Which brings me to the question Art Baden raised--whether Sanders would have done better. That isn't the best way to frame the question, because it ties a leftist populist appeal to one person, and that person was no longer as viable as he was four years ago, when I think he would have beaten Trump. Two things worked against him this year--his age and the fact that he no longer owned the left. Other candidates, such as Warren and Harris, were taking the same positions.

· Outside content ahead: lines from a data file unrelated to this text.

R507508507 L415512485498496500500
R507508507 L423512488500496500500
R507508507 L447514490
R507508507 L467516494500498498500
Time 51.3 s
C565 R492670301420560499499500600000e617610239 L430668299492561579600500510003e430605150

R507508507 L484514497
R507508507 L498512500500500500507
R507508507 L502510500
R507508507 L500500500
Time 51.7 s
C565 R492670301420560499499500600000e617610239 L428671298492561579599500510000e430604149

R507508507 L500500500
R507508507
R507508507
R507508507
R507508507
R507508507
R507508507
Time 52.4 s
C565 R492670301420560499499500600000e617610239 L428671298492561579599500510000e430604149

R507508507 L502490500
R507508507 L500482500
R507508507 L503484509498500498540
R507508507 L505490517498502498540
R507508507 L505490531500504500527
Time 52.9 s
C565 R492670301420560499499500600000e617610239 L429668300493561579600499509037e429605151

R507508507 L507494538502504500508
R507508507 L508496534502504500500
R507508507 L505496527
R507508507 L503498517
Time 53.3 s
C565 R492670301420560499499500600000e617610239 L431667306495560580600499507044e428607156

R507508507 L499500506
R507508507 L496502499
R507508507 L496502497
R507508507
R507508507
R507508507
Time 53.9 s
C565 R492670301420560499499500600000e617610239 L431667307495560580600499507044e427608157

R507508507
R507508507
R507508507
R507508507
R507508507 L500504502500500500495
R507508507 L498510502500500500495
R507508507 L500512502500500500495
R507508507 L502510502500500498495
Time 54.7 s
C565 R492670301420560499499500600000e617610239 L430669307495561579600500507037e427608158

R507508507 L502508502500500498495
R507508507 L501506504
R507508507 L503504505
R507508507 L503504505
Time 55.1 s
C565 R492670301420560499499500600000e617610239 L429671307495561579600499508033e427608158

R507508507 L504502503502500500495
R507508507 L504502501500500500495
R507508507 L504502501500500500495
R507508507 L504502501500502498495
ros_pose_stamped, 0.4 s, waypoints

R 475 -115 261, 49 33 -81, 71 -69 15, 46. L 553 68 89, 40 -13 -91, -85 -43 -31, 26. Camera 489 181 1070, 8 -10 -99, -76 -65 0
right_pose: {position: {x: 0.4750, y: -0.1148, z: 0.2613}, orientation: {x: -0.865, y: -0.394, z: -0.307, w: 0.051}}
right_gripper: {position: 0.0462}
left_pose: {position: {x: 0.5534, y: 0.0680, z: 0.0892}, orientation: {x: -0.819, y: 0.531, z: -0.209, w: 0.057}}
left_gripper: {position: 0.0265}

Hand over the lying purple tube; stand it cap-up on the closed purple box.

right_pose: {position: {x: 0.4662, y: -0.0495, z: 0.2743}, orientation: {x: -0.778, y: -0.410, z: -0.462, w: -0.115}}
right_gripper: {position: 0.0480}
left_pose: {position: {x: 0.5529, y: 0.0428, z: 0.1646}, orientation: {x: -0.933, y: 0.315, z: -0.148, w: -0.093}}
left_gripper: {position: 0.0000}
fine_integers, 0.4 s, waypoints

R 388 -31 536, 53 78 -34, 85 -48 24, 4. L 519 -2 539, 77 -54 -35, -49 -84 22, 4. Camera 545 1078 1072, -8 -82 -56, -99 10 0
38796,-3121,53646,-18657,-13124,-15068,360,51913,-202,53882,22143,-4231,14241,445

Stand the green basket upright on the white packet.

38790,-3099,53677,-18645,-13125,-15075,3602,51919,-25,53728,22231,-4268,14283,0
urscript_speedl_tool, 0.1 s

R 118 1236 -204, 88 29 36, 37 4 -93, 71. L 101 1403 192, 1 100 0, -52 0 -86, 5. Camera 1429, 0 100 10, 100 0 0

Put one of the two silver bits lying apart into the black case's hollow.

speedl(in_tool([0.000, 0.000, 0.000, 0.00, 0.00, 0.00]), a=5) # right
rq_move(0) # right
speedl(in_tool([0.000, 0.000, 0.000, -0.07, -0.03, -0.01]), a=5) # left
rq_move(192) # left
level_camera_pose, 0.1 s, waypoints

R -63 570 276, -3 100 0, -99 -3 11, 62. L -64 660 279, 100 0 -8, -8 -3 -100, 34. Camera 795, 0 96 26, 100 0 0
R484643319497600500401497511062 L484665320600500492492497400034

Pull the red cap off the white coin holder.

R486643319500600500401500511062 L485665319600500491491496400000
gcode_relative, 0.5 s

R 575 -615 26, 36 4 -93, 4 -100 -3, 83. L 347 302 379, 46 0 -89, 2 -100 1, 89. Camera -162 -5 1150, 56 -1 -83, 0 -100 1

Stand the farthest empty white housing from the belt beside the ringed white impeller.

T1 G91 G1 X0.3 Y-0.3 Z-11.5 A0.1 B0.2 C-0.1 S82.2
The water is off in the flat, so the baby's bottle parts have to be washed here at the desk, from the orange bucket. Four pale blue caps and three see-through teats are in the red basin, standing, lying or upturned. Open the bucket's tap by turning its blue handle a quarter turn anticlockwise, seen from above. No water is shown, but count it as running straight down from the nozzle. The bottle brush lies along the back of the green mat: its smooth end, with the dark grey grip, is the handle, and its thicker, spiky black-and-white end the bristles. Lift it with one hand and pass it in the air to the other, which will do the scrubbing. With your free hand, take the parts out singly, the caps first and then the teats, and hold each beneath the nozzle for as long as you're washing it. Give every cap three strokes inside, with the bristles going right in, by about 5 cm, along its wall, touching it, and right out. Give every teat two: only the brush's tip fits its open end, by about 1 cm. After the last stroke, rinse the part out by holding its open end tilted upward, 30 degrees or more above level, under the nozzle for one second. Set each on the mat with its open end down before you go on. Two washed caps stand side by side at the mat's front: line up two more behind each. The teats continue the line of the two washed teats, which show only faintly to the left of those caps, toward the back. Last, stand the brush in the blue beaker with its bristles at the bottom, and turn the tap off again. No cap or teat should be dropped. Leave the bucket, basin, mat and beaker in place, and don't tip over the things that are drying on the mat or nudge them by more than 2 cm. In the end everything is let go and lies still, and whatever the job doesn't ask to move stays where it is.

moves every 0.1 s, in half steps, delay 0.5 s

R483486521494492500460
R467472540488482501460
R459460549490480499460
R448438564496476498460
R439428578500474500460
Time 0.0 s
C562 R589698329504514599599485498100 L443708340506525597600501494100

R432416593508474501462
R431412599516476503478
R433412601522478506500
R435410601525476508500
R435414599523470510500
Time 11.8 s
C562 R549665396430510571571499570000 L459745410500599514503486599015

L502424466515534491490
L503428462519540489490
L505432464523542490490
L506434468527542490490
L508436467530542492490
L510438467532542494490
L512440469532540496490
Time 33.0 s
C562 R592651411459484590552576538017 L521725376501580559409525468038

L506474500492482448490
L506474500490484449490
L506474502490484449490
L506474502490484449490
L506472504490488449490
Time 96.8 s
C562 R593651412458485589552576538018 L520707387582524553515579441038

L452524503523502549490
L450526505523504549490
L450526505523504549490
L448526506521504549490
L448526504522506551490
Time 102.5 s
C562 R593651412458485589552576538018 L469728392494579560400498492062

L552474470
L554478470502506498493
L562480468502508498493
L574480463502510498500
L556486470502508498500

But I think that Art is right to wonder whether a populist message by a younger and more charismatic candidate would have been more successful. I think it would have, because the Democratic Party simply must reposition itself as the champion of working people of all races and ethnicities. Biden never significantly attacked Trump's betrayal of the people he promised to champion--his tax cuts benefiting the very wealthiest (he touched on that from time to time), his failure to raise the federal minimum wage even as it was being raised in Democratic-led states, his inability to stop the widening wealth gap even as he crowed about creating the best economy in history primarily citing the unemployment figures and remaining silent about take-home pay, etc.
The Democrats need to be led by a left-wing populist who doesn't sound angry (Sanders can't stop sounding angry) who has charisma. They're around. One need look no further than Jeff Merkley.

Sally said...

Omg. Jeff Merkley is the biggest nothing burger in my lifetime. He proves only that, get in, in for life.